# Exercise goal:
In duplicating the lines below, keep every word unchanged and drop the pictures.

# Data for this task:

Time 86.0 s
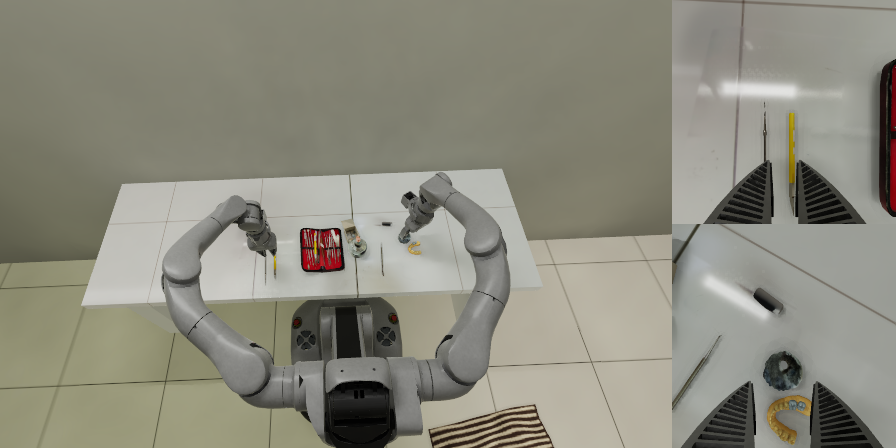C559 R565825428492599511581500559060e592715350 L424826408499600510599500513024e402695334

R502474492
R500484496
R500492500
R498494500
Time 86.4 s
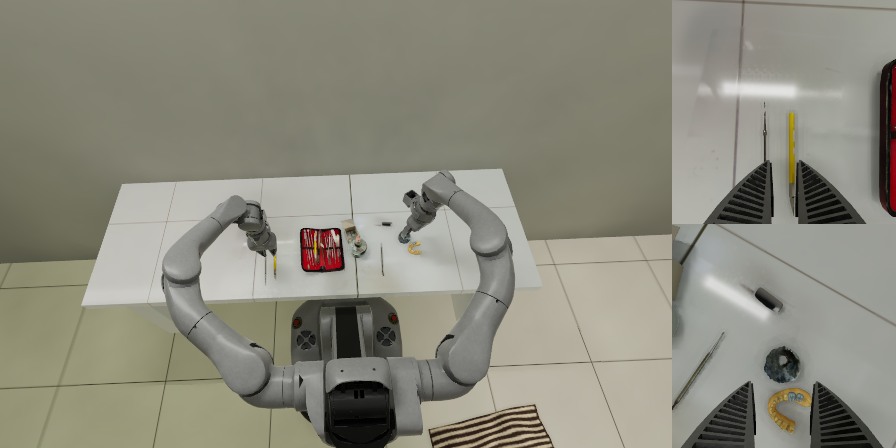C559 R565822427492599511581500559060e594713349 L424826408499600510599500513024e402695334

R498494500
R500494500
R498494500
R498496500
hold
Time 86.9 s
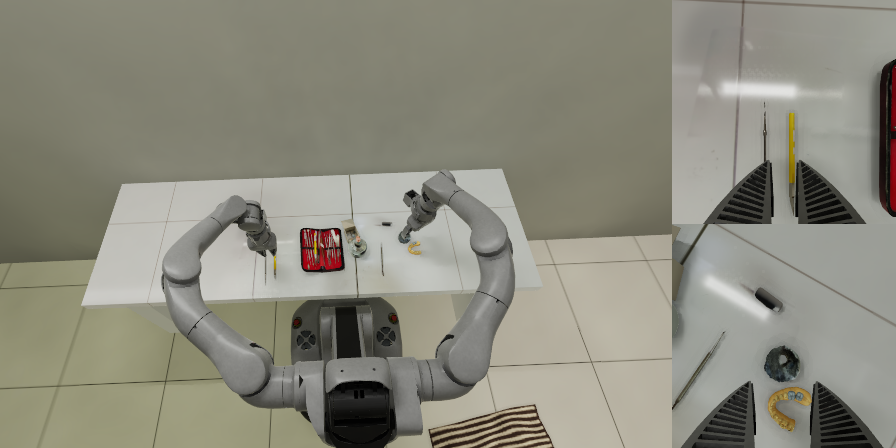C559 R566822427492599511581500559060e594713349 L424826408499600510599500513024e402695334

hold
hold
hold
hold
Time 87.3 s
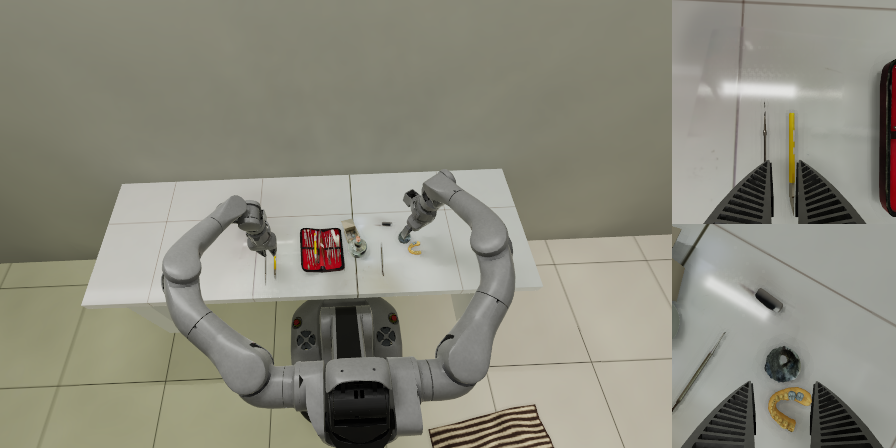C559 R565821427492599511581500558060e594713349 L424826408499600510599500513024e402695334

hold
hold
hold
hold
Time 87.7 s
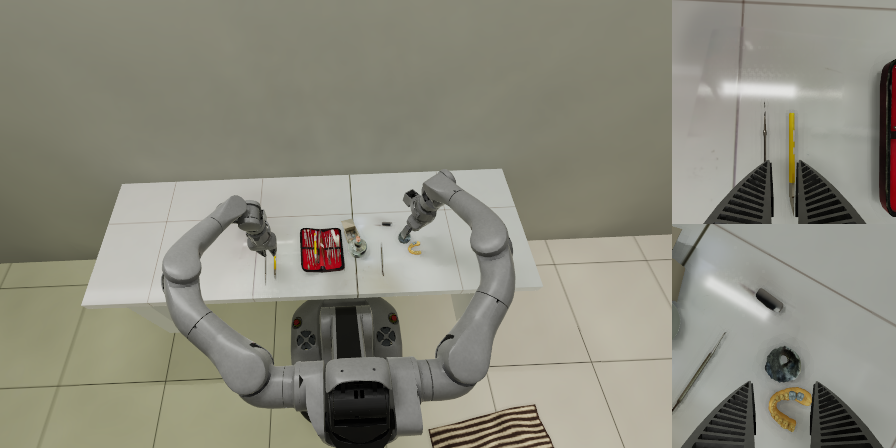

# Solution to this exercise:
Time 86.0 s
C559 R565825428492599511581500559060e592715350 L424826408499600510599500513024e402695334

R502474492
R500484496
R500492500
R498494500
Time 86.4 s
C559 R565822427492599511581500559060e594713349 L424826408499600510599500513024e402695334

R498494500
R500494500
R498494500
R498496500
hold
Time 86.9 s
C559 R566822427492599511581500559060e594713349 L424826408499600510599500513024e402695334

hold
hold
hold
hold
Time 87.3 s
C559 R565821427492599511581500558060e594713349 L424826408499600510599500513024e402695334

hold
hold
hold
hold
Time 87.7 s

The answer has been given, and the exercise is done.